I believe a top stressor for most men is the lack of proper sleep. The average amount of sleep has consistently declined and deteriorated since the advent of modern technology. Texting, emailing, or watching the tube can be a sleep killer. Work stress, an unstable economy, and health problems do not help.
An occasional sleepless night usually isn’t much of a problem, but running a sleep deficit over time can cause serious issues. Every system in your body is affected by lack of sleep. Restorative sleep is an essential ingredient for a healthy mind and body.
However, hypercompetitive men and much of Western society in general think sleep is a waste of time and a luxury for the lazy. The notion that successful people can get by with just a few hours of sleep a night without paying the price is not only erroneous, but dangerous.
There is nothing wrong with being competitive or successful, or course—both can be healthy. But when sleep is consistently sacrificed to obtain a competitive edge, due to stress or any other reason, you will damage your long-term health and promote prostate cancer. In the end you may not be successful either.
You need to approach sleep as you would every other aspect of your health. It is just as important as diet, exercise, supplementation, and stress reduction—everything else outlined in the CM. Give it the same attention. Here are some tips to help your sleep be more restful:
1. Get the right amount
The right amount of sleep, based on much research, is seven hours. Although it’s a common belief that eight hours of sleep is required for optimal health, a six-year study of more than one million adults ages 30 to 102 has shown that people who get only six to seven hours a night have a lower death rate.
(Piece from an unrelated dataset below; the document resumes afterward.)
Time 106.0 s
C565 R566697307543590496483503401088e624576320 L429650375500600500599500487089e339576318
Individuals who sleep eight hours or more, or less than four hours a night, were shown to have a significantly higher death rate. For many patients, seven hours of sleep is a lot and it simply does not happen. Just work toward the goal of seven hours. For example, if you typically get four to five hours per night, moving up to six hours is a huge success, and makes a great impact on your overall sleep quality.
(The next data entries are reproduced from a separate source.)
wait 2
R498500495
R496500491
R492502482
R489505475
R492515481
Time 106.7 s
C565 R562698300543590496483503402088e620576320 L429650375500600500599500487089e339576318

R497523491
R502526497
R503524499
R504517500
2. Dim the lights at night
Sleep in complete darkness. Start dimming the lights about three hours before bedtime. Light exposure affects the production of your nighttime sleep hormone, melatonin.
3. Go easy on caffeine and alcohol at night
The half-life of caffeine is six hours, which is the time it takes your body take to get rid of one-half the amount of caffeine in your body. Some people don’t have a problem sleeping after an after dinner espresso. But if any level of caffeine keeps you up, stay away from it for up to six hours before bedtime. Having a glass of red wine with dinner is also fine and may help initiate sleep. However, more than two glasses and your sleep quality suffers.
4. Control your "monkey mind" by resting your brain on paper
Write down your next day’s to-do list before going to sleep, which stops you from lying in the dark thinking about what needs to be done.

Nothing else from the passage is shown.